もう2発は急所だけは外すようにして、身体強化で受けた。
術力の消費で言えば、タニアさんより僕の方が遥かに少ない。
今の様な事を続けていけば、タニアさんを術力切れにする事が出来るかもしれない。
「次はあたしから打つ」
そう言ってタニアさんが、突風のような速さで距離を詰めて来る。
単純な速さで僕はかなり劣っている。足だけを使って逃げ回っても、間違い無く追いつかれる事が分かる。
僕は攻撃し辛いように、地面を這うような低い姿勢でいるが、タニアさんはそれをものともしない。
攻撃の選択肢を減らす事なく、低い姿勢の僕に合わせている。
木剣による低い横薙ぎが迫る。薄い打面しか存在しない木剣がタニアさんの斬撃になる事で、壁のように感じる。僕のあらゆる動作を捕えるように迫る木剣がそう感じさせるのだ。
僕は叩きつけられないようにだけ気をつけて、木剣を受ける事にした。
僕の肩を狙う木剣の触れる面を最小にして、身体強化の局所集中で受ける。
木剣の当たった部分は硬化で守り、体に伝わる衝撃は宙に吹き飛ぶ事で逃す。
僕の体は風に舞う木の葉のように吹き飛んだが、特に損傷も無く、タニアさんから距離を取る事にも繋がった。
空中で指弾を5発撃つ。1発は発射音から風切り音まで全く伝わらない特別な弾だ。
僕が着地すると同時に、タニアさんは跳弾に囲まれている。
さっきと同じ状況だ。一つ違うのは、無音の弾がタニアさんの木剣を狙っている。
武器を破壊して、戦闘継続を不能にする事が僕の狙いだ。
木剣はタニアさんの体では無いので、身体強化で守る事は不可能だ。無音弾には強力な横回転がかけてあるので、木剣に当たれば確実に武器破壊に繋がる。
無音弾はタニアさんに読まれておらず、木剣に命中したが、弾の回転に逆らわないように刃を滑らせて、木剣への損傷を最小限にされてしまう。
タニアさんは凄まじく強いのだ。探知で動きを読んでいる僕が、咄嗟の判断に困るような動きを常にしている。
闘うという事に関して、タニアさんと僕の間には、埋める事の出来ない大きな溝がある。
タニアさんは木剣の傷を一瞥すると、その場で4人に分かれた。
あり得ない事が起きている。1人が4人になる事など無いのだ。
ただ、僕の探知術では、バラバラに迫る4人のタニアさんを認識している。
迫る速さも先程とは比べ物にならない。
4人に分かれた方法を調べ、巧みな歩法と身体強化の術力を体の外に飛ばしている事が分かり、タニアさんの体が一つに定まったとき、僕の体は凄まじい衝撃が伝わっていた。
そこから先は覚えていない。
◆◇◇
「それで、リュー君はどうだった?冒険者には向いてそうだった?」
私とタニアは冒険者組合の二階にある部屋に居る。
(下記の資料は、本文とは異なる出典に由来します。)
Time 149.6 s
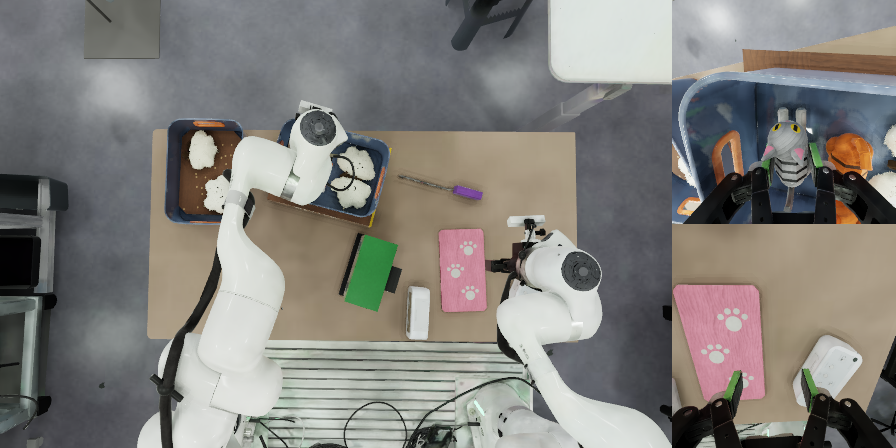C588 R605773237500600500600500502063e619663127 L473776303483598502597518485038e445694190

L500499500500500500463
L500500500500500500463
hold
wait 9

タニアが仮眠に使う部屋なのだそうだ。
粗末なベッドにリュー君が寝ている。
「あぁ?こいつは典型的な経験不足だ。戦闘を知らねぇ、敵を知らねぇ初心者だ」
「それは知ってるよ。リュー君は誰かと闘ったのは初めてだよ。私が聞いたのは冒険者に向いているかどうか」
私はある程度答えを知っていて、あえて聞いている。
「お前、こいつに何を仕込んだんだ。こいつが冒険者になれないなら、今ヤクトで冒険者やってる奴の半分は廃業だよ」
「私が誰かと相対する方法をリュー君の出来る範囲で教えたんだよ。良く調べて最善を選ぶ、それが出来る手段を提案しただけだよ」
リュー君には精度を磨く事が出来る個性があった。誰も持っていない術精度を獲得したリュー君は、経験を積む事によって冒険者になれる。
私の目論見はタニアにも理解してもらえたようだ。
「リューンクリフはあたしが冒険者にしてやるよ。組合の仕事はまた、ドリス姐さんに頼まないとな」
「この部屋は借りていいの?冒険者やるならリュー君にはヤクトに住んでもらうつもりだけど、子供が暮らす部屋はこの町にあんまりないからね」
「いいぞ。あたしも若い頃はこの部屋に住んでたんだ。ドリス姐さんに話は通してあるぜ」
「ドリス姐さんって、組合長の奥さん?」
「そうだ。ジジイは剣の師匠で、ドリス姐さんは冒険者の師匠だ」
リュー君が冒険者として町で暮らせるように、準備は進めてきた。お金は結構貯まっているので、後は信頼して預けられる環境が問題だったが、ヤクト冒険者組合ならば間違いないだろう。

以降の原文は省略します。